Stagflation risk rises amid sharp slowdown in growth, IMF warns

The World Bank has stated that global growth is expected to slump from 5.7 percent in 2021 to 2.9 percent in 2022—significantly lower than 4.1 percent that was anticipated in January.

In its latest Global Economic Prospects report, the Bank noted that compounding the damage from the COVID-19 pandemic, the Russian invasion of Ukraine has magnified the slowdown in the global economy, which is entering what could become a protracted period of feeble growth and elevated inflation.

The June report offers the first systematic assessment of how current global economic conditions compare with the stagflation of the 1970s—with a particular emphasis on how stagflation could affect emerging markets and developing economies.

According to the Bretton Woods institute, the situation raises the risk of stagflation, with potentially harmful consequences for middle-and low-income economies alike.

It is expected to hover around that pace over 2023-24, as the war in

Ukraine disrupts activity, investment, and trade in the near term, pent-up demand fades, and fiscal and monetary policy accommodation is withdrawn.

As a result of the damage from the pandemic and the war, the level of per capita income in developing economies this year will be nearly 5 percent below its pre-pandemic trend.

“The war in Ukraine, lockdowns in China, supply-chain disruptions, and the risk of stagflation are hammering growth.

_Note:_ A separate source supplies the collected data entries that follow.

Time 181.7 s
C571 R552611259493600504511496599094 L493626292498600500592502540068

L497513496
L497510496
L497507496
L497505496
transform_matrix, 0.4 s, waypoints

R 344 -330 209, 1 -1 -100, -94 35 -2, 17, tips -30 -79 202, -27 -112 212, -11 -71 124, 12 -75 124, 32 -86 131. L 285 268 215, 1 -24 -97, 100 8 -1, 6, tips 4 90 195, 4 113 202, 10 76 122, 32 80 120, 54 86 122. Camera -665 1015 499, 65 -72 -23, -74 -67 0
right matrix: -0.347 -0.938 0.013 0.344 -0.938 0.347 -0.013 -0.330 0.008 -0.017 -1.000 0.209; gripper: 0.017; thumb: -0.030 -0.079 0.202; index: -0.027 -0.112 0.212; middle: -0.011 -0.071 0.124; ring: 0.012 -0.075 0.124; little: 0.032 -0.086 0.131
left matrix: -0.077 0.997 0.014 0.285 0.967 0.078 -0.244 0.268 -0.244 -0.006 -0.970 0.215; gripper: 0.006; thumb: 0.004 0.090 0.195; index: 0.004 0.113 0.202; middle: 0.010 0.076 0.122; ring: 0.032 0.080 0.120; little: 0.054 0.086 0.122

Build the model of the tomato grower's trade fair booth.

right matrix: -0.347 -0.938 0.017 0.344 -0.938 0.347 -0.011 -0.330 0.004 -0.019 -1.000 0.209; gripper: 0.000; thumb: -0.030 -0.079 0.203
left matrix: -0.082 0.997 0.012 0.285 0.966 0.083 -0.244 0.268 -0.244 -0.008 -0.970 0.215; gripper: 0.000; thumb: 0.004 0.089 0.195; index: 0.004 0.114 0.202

For many countries, recession will be hard to avoid.

“Markets look forward, so it is urgent to encourage production and avoid trade restrictions. Changes in fiscal, monetary, climate and debt policy are needed to counter capital misallocation and inequality,” said World Bank Group President David Malpass.

To recover from the stagflation of the 1970s, the global lender said, requires steep increases in interest rates in major advanced economies, which played a prominent role in triggering a string of financial crises in emerging markets and developing economies.